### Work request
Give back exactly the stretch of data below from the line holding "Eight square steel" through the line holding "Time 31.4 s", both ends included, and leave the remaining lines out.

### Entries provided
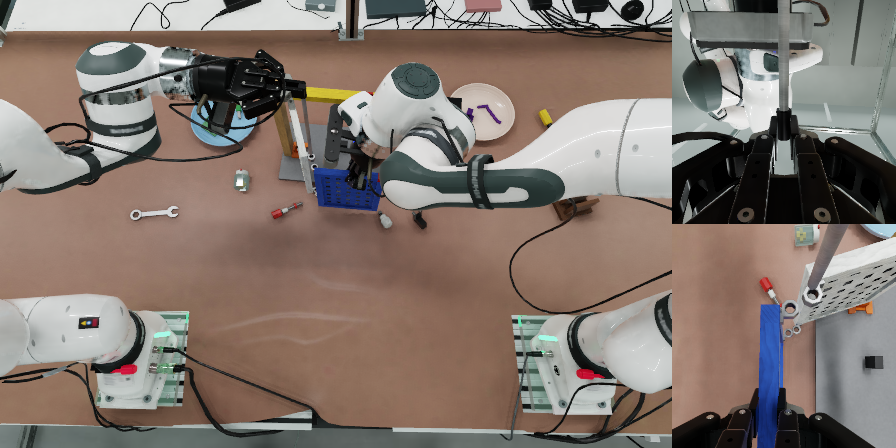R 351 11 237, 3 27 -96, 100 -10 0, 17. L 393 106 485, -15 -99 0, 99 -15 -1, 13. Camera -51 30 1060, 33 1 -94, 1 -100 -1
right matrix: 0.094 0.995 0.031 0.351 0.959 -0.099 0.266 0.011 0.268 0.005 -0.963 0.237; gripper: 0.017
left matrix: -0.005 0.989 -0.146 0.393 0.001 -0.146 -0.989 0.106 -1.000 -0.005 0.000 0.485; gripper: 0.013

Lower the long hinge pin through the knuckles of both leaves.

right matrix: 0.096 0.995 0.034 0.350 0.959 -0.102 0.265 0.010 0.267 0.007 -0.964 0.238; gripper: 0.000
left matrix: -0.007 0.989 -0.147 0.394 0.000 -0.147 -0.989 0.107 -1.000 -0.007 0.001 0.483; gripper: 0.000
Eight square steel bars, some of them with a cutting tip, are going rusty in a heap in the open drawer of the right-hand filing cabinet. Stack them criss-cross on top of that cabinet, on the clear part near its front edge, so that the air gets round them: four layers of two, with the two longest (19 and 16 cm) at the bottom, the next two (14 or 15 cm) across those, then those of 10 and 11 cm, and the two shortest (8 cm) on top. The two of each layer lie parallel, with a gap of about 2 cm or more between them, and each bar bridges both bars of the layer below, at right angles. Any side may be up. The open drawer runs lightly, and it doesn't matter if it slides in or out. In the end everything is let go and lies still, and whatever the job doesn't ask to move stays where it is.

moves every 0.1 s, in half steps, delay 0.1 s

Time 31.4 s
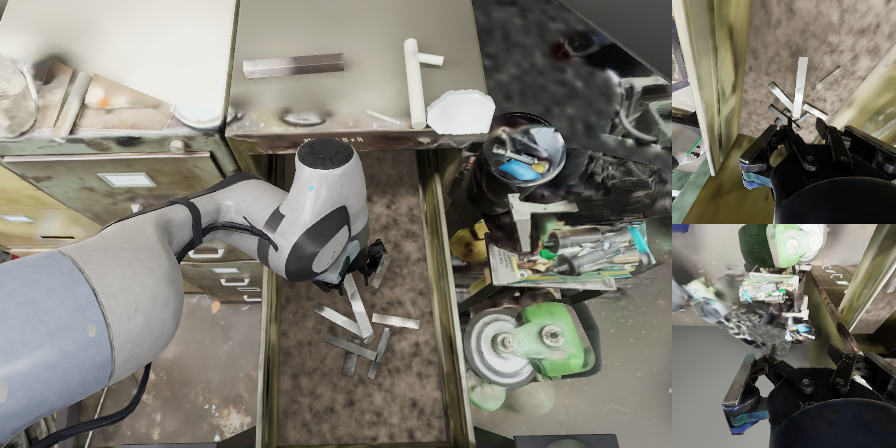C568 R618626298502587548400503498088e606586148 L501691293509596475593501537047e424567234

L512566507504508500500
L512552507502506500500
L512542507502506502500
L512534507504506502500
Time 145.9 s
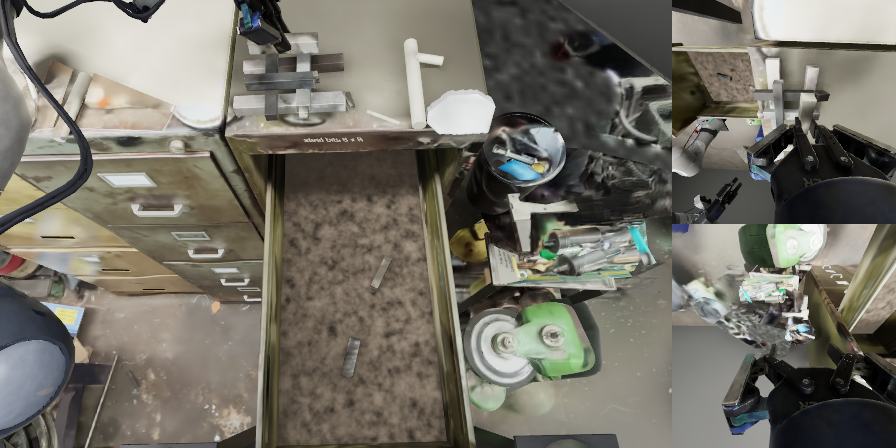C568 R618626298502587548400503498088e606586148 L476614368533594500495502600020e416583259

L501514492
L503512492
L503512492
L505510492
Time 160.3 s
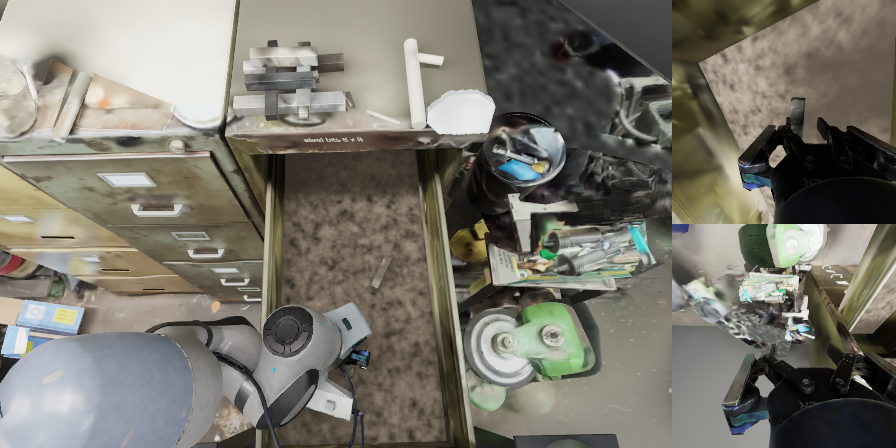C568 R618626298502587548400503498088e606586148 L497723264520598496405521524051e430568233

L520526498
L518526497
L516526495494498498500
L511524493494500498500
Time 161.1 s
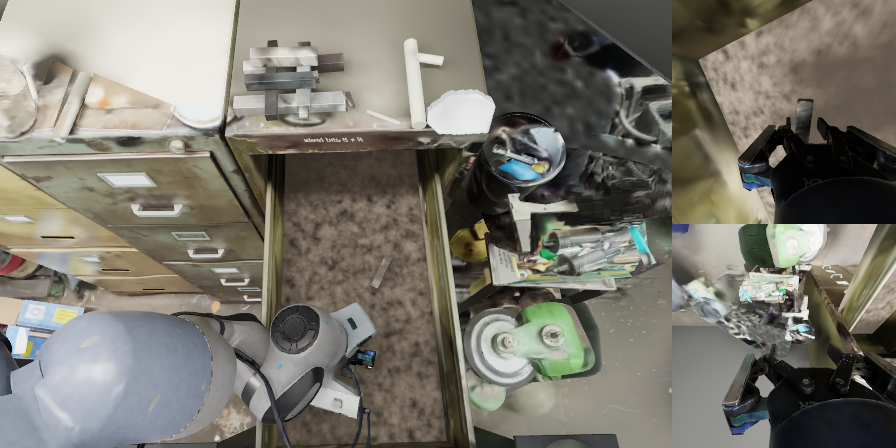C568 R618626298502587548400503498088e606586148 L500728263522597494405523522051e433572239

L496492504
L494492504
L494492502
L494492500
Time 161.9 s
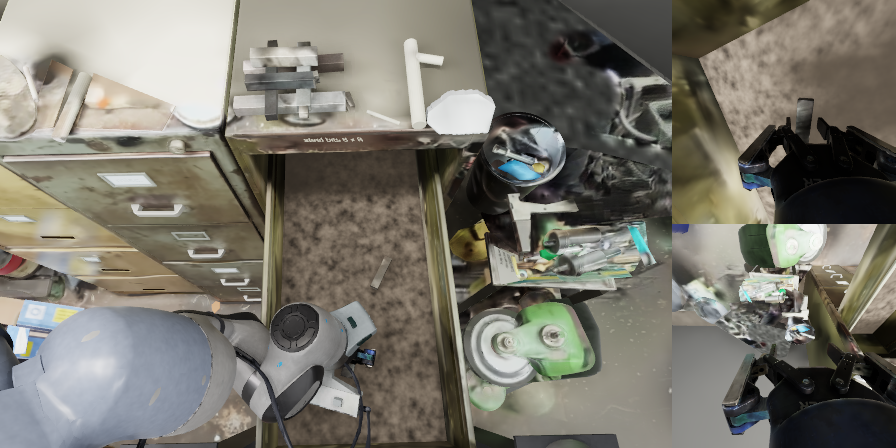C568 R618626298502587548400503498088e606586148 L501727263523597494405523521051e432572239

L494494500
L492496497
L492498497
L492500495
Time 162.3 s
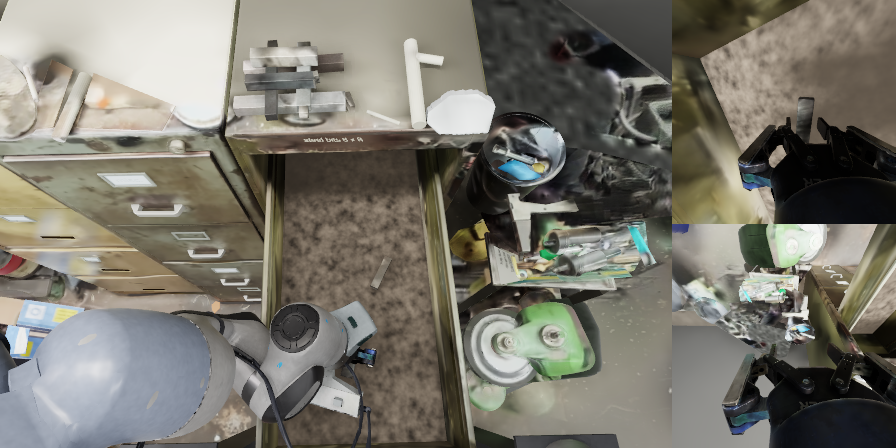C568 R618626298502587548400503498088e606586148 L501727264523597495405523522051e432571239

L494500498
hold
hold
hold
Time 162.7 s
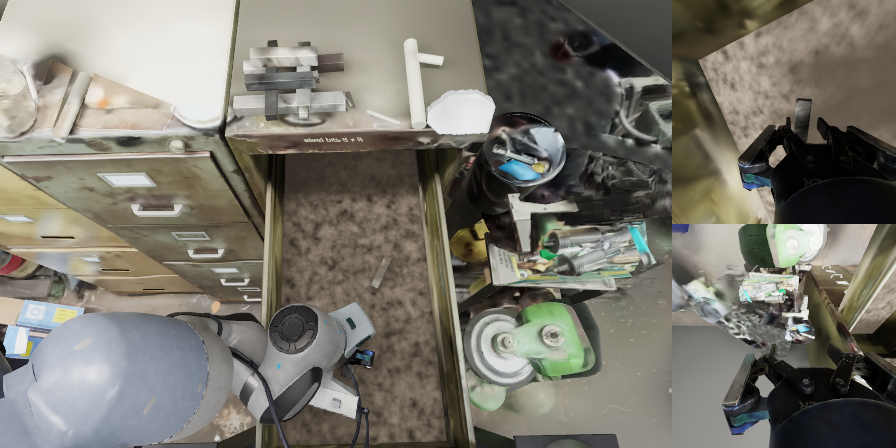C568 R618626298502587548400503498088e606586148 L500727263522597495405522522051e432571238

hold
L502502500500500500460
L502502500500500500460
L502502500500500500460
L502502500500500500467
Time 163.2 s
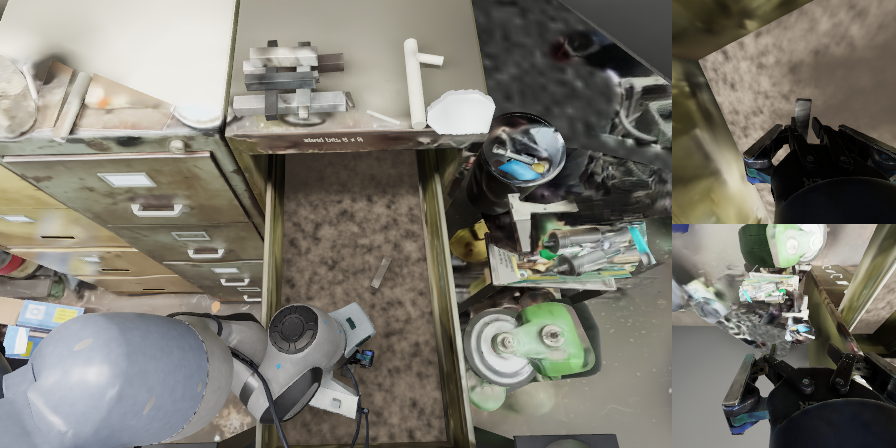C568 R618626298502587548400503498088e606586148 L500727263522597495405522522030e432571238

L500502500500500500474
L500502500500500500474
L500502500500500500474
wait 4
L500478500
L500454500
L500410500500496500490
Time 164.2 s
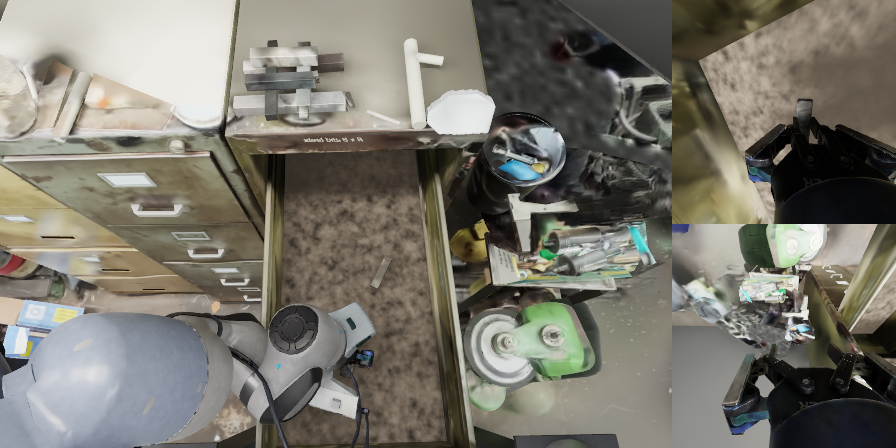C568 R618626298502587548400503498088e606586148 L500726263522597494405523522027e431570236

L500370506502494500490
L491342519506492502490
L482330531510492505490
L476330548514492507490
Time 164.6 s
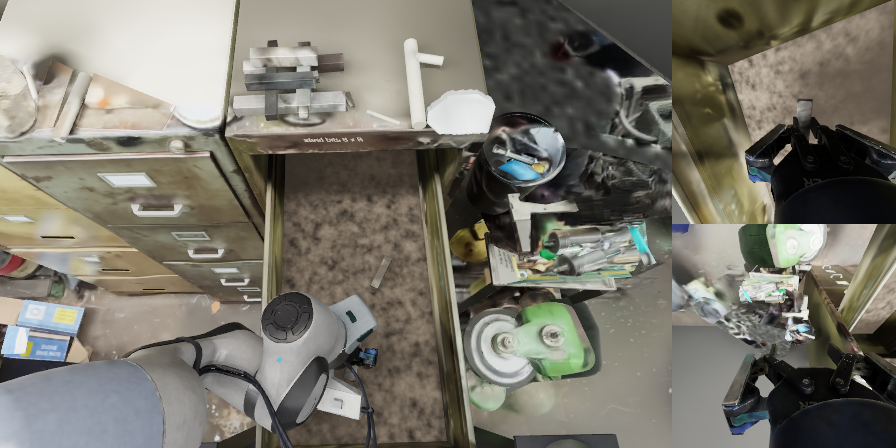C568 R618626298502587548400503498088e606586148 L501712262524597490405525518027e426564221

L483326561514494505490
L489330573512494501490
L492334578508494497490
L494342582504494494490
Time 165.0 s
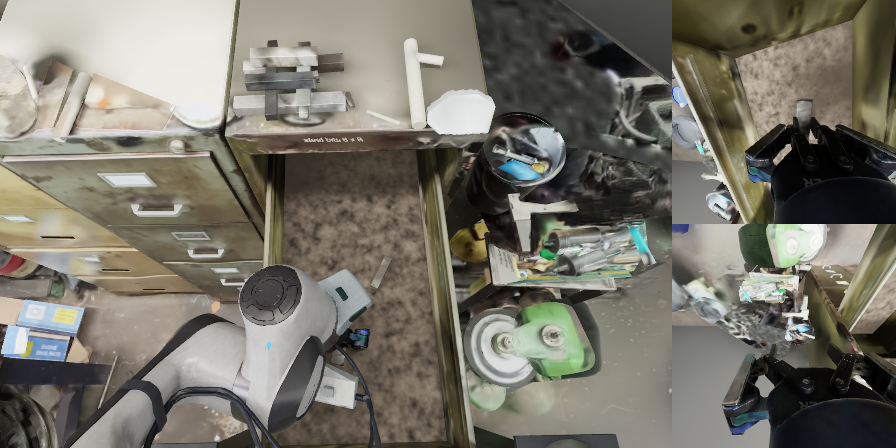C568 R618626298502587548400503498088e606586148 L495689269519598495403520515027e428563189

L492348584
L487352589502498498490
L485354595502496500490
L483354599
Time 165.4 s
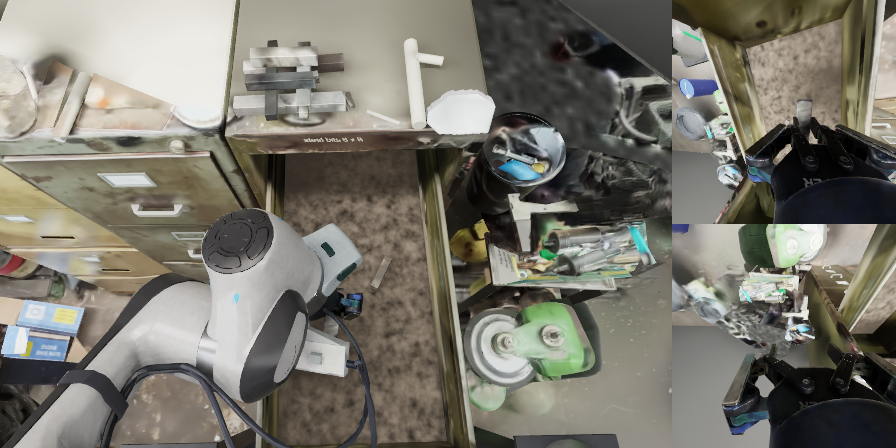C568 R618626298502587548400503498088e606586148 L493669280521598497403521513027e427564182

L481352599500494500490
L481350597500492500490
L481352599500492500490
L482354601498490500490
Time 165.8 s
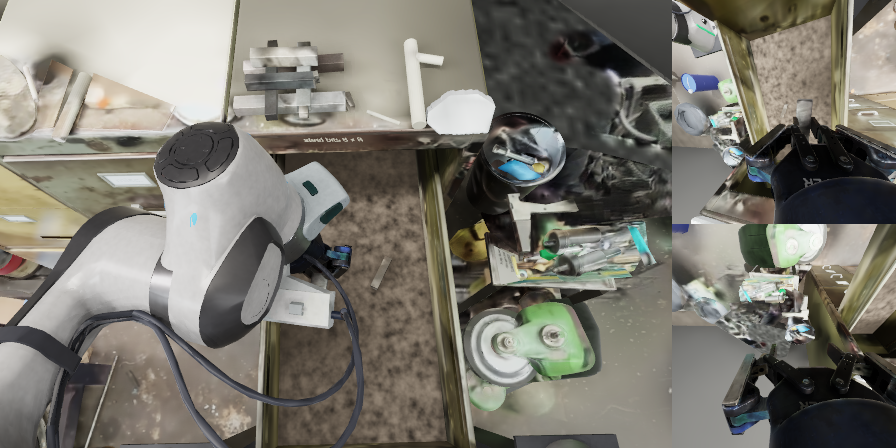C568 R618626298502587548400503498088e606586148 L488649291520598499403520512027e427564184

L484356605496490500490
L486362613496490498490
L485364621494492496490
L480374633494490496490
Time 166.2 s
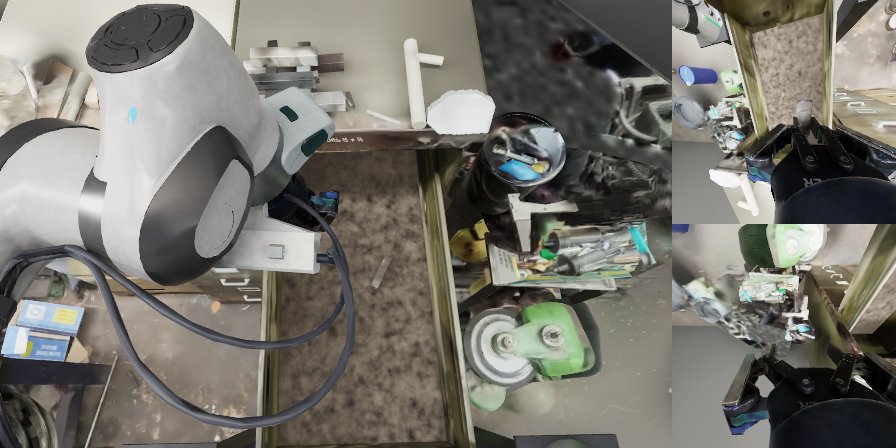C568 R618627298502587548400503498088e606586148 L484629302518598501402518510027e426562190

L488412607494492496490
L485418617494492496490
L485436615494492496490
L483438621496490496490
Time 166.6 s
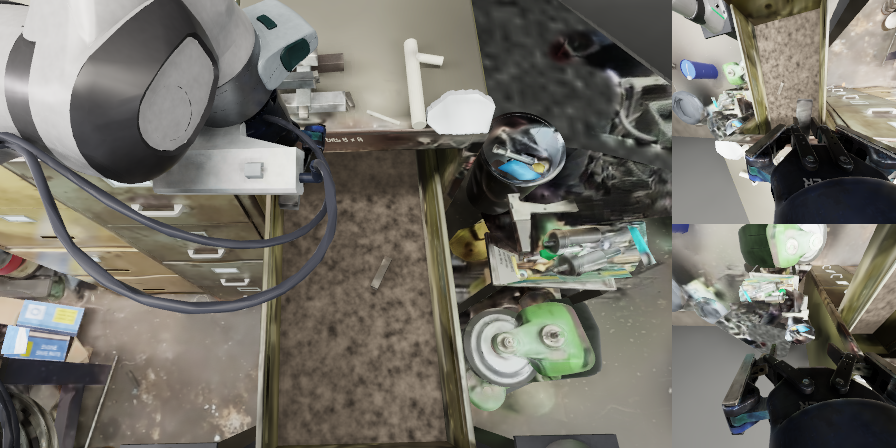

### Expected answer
Eight square steel bars, some of them with a cutting tip, are going rusty in a heap in the open drawer of the right-hand filing cabinet. Stack them criss-cross on top of that cabinet, on the clear part near its front edge, so that the air gets round them: four layers of two, with the two longest (19 and 16 cm) at the bottom, the next two (14 or 15 cm) across those, then those of 10 and 11 cm, and the two shortest (8 cm) on top. The two of each layer lie parallel, with a gap of about 2 cm or more between them, and each bar bridges both bars of the layer below, at right angles. Any side may be up. The open drawer runs lightly, and it doesn't matter if it slides in or out. In the end everything is let go and lies still, and whatever the job doesn't ask to move stays where it is.

moves every 0.1 s, in half steps, delay 0.1 s

Time 31.4 s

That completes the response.